Machine readable dictionaries (Mrds) contain knowledge about language and the world essential for tasks in natural language processing (Nlp). However, this knowledge, collected and recorded by lexicographers for human readers, is not presented in a manner for Mrds to be used directly for Nlp tasks. What is badly needed are machine tractable dictionaries (Mtds): Mrds transformed into a format usable for Nlp. This paper discusses three different but related large-scale computational methods to transform Mrds into Mtds. The Mrd used is The Longman Dictionary of Contemporary English (Ldoce). The three methods differ in the amount of knowledge they start with and the kinds of knowledge they provide. All require some handcoding of initial information but are largely automatic. Method I, a statistical approach, uses the least handcoding.
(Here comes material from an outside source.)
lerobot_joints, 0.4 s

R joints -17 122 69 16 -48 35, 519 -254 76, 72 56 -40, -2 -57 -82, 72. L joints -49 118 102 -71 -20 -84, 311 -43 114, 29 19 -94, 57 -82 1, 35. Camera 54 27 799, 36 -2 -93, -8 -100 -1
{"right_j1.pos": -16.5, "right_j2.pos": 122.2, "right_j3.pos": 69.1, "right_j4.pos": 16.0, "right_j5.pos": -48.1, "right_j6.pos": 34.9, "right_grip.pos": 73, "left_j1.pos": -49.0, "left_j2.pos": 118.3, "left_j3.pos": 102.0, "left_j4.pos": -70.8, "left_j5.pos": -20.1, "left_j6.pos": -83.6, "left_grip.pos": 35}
It generates “relatedness” networks for words in Ldoce and presents a method for doing partial word sense disambiguation. Method II employs the most handcoding because it develops and builds lexical entries for a very carefully controlled defining vocabulary of 2,000 word senses (1,000 words). The payoff is that the method will provide an Mtd containing highly structured semantic information. Method III requires the handcoding of a grammar and the semantic patterns used by its parser, but not the handcoding of any lexical material. This is because the method builds up lexical material from sources wholly within Ldoce. The information extracted is a set of sources of information, individually weak, but which can be combined to give a strong and determinate linguistic data base.